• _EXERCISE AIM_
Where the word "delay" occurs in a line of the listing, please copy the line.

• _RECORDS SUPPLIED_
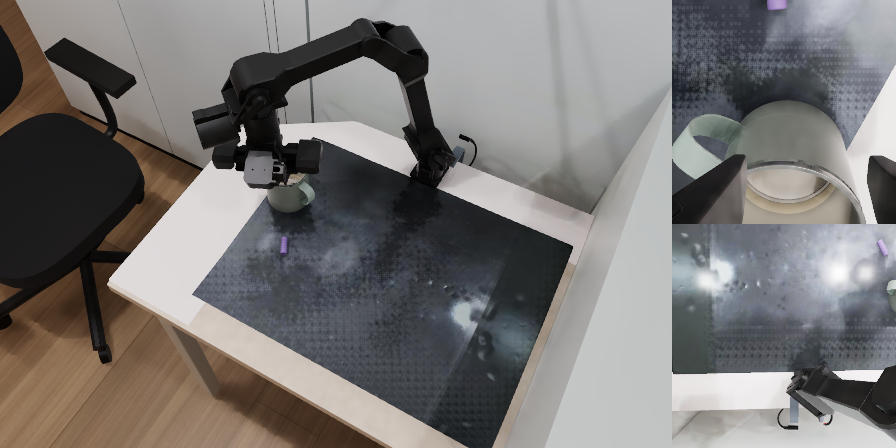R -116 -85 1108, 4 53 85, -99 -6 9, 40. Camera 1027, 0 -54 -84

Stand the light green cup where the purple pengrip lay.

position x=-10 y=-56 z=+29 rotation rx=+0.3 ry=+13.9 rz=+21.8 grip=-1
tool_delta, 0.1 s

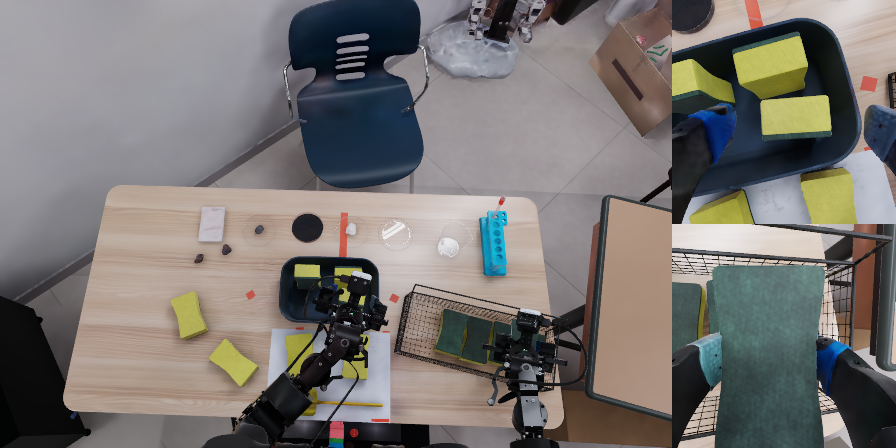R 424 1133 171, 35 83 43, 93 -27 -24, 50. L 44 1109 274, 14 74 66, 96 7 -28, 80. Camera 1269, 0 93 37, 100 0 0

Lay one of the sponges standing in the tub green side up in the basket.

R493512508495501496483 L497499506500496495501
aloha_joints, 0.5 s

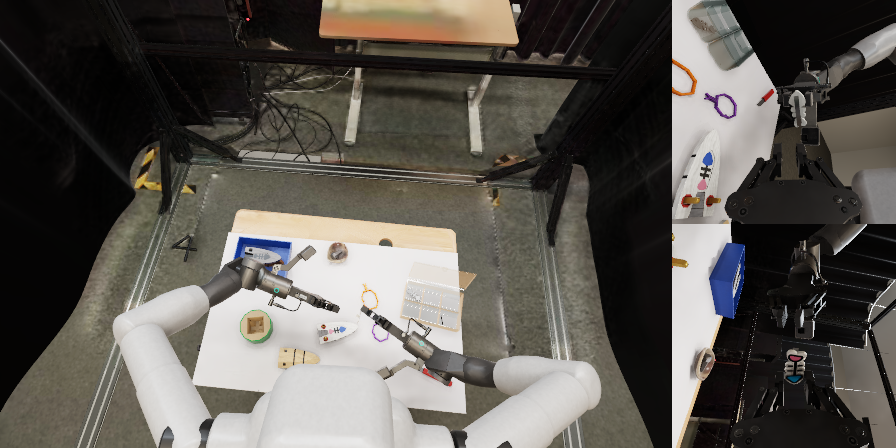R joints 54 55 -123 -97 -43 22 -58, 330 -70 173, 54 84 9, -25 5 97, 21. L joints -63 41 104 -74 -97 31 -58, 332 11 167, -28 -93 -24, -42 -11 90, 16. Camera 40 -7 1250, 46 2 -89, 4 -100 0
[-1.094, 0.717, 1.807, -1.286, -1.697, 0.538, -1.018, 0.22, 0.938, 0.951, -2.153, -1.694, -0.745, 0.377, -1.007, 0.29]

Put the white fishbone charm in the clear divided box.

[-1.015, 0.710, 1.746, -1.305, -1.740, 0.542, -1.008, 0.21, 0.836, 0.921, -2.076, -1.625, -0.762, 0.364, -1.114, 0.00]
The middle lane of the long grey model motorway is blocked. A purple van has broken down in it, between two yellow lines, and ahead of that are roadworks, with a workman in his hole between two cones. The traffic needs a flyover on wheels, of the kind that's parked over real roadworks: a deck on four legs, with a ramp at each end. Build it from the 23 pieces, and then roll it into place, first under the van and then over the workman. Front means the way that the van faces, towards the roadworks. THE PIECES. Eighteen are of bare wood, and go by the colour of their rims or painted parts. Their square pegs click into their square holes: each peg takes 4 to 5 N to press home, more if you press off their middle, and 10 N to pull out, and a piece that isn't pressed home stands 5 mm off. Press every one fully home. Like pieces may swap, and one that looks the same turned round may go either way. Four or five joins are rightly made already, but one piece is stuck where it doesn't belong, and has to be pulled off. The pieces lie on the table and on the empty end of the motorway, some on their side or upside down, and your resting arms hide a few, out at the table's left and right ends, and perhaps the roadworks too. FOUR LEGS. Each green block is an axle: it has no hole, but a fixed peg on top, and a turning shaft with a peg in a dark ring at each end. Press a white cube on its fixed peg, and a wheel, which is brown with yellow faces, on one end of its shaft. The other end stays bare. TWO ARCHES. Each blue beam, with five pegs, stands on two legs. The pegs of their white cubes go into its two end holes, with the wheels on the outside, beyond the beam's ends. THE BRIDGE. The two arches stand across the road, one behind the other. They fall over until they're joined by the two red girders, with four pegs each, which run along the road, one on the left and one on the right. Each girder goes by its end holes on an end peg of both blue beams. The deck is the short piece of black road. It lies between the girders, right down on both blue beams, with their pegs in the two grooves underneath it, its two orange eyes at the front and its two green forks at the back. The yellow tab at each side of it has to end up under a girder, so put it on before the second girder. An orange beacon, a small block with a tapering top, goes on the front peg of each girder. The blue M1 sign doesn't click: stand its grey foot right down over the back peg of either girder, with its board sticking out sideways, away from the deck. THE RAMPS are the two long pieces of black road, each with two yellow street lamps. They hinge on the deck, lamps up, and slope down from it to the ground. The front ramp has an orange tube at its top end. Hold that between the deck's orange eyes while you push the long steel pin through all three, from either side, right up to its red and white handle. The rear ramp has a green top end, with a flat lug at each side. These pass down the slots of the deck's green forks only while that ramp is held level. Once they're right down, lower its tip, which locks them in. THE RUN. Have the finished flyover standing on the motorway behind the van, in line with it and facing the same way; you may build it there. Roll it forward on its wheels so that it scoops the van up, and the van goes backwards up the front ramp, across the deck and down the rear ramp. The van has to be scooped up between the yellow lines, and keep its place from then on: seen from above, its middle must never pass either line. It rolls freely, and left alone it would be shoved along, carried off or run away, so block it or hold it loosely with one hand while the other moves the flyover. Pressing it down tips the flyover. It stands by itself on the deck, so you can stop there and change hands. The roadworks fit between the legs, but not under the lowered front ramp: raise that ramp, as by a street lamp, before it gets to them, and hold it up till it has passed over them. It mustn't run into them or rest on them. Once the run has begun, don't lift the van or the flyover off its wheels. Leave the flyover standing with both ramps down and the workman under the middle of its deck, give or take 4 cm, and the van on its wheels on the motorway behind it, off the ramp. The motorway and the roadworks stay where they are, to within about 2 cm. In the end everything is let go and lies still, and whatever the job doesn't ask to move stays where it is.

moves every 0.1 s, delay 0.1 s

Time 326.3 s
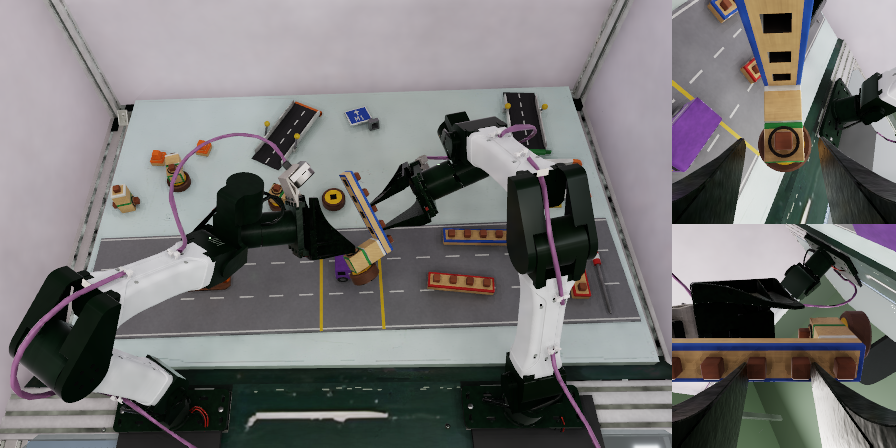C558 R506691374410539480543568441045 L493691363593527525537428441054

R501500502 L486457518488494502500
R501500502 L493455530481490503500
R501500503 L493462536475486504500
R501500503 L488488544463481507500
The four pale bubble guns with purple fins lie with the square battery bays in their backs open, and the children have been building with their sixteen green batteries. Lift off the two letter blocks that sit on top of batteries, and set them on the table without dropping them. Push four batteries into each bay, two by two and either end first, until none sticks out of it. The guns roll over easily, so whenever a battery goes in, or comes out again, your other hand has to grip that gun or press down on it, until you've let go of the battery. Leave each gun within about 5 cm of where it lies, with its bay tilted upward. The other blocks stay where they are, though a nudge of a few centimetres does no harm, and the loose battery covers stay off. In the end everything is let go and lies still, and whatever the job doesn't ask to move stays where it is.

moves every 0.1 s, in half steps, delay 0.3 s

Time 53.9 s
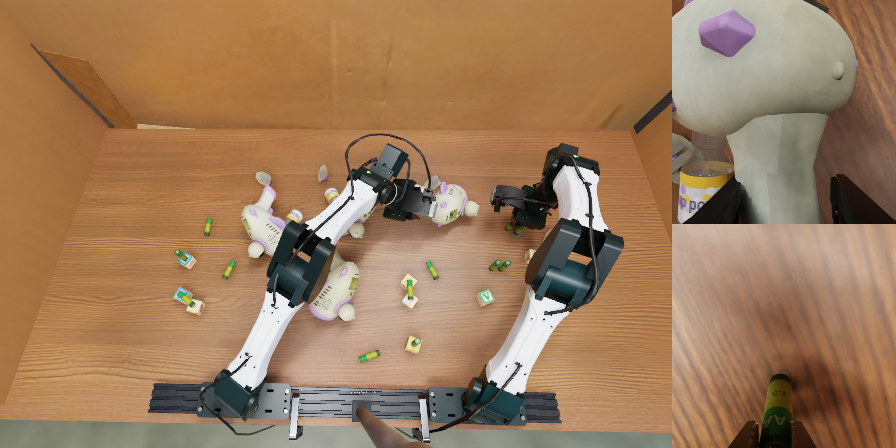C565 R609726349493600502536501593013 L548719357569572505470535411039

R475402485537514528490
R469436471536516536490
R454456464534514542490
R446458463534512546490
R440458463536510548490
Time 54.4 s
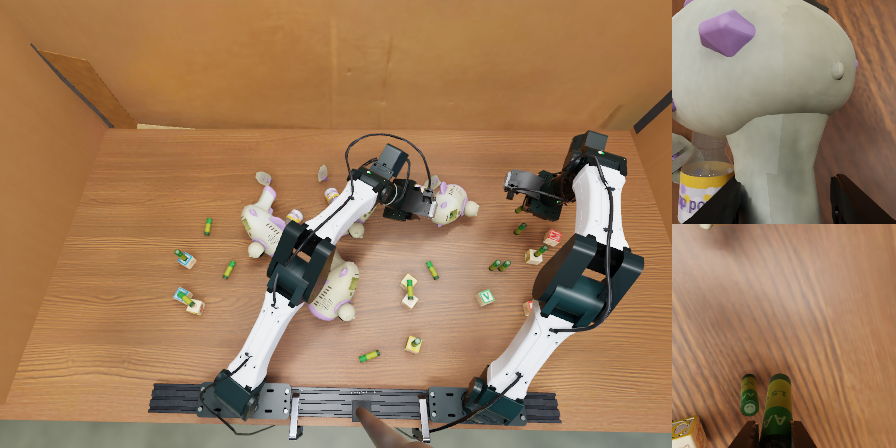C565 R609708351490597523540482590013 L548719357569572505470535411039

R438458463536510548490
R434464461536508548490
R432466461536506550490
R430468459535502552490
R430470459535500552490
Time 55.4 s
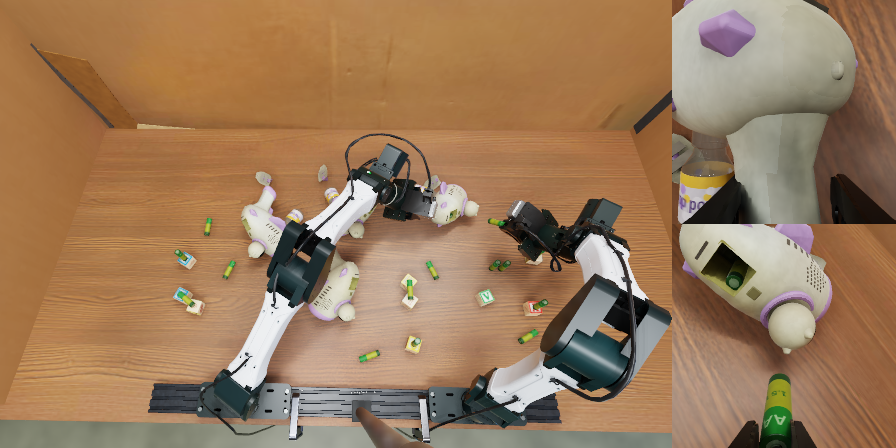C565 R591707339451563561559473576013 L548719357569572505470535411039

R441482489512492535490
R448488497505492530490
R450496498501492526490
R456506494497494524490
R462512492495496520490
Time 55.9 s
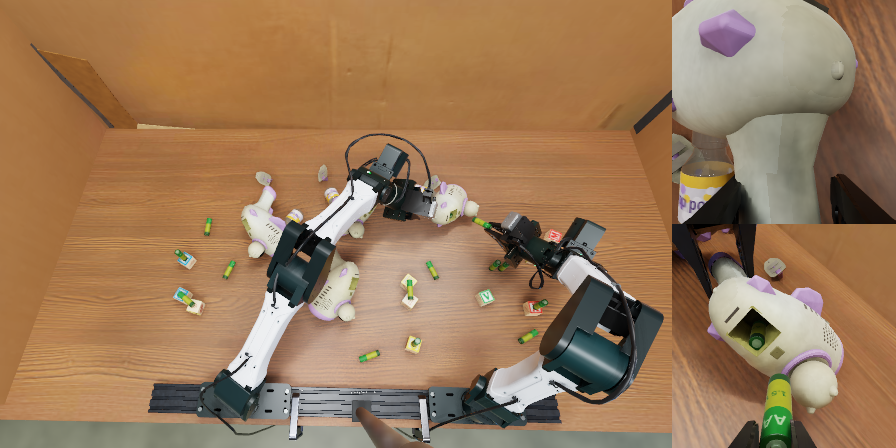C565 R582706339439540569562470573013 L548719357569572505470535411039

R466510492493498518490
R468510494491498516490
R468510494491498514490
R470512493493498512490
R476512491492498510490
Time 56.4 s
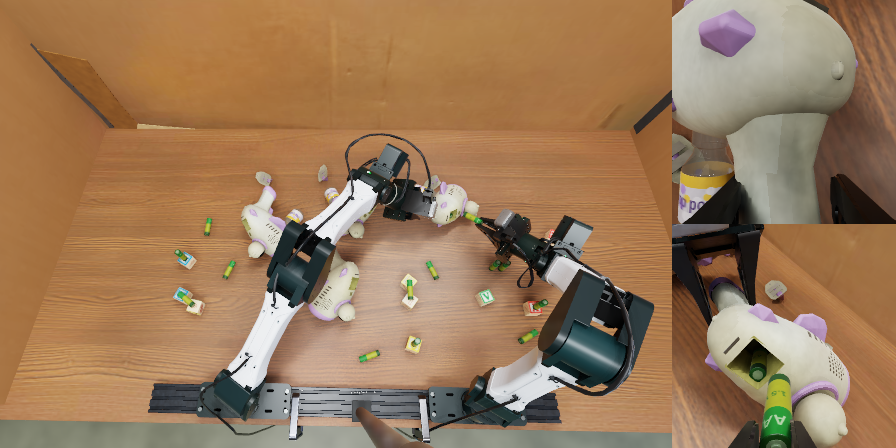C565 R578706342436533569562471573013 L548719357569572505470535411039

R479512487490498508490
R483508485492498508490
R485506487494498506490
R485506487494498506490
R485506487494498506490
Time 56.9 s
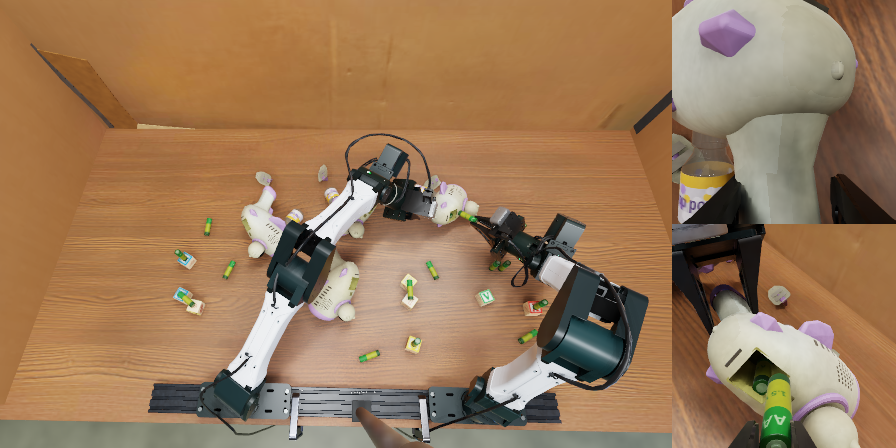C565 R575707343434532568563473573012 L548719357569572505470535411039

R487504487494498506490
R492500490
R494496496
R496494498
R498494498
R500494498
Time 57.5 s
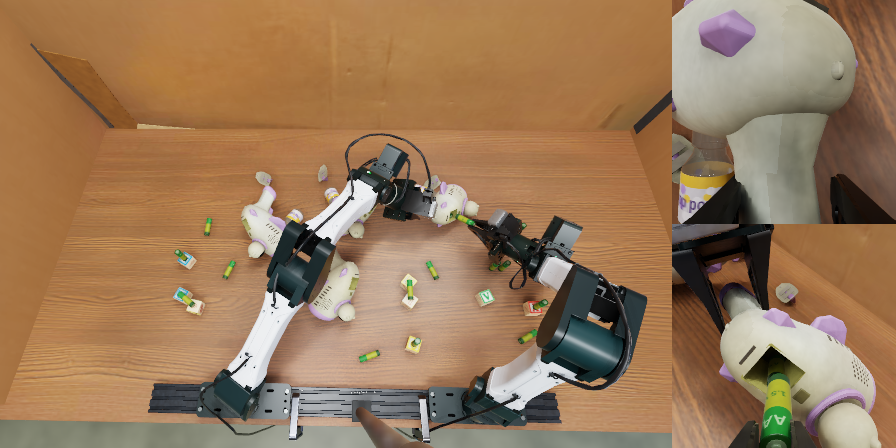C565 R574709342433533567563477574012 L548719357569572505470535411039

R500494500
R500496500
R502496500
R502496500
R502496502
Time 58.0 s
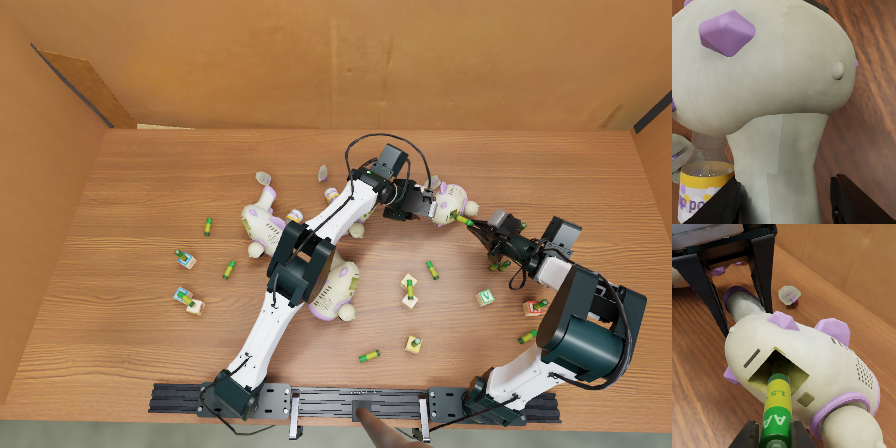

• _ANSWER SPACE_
moves every 0.1 s, delay 0.1 s
moves every 0.1 s, in half steps, delay 0.3 s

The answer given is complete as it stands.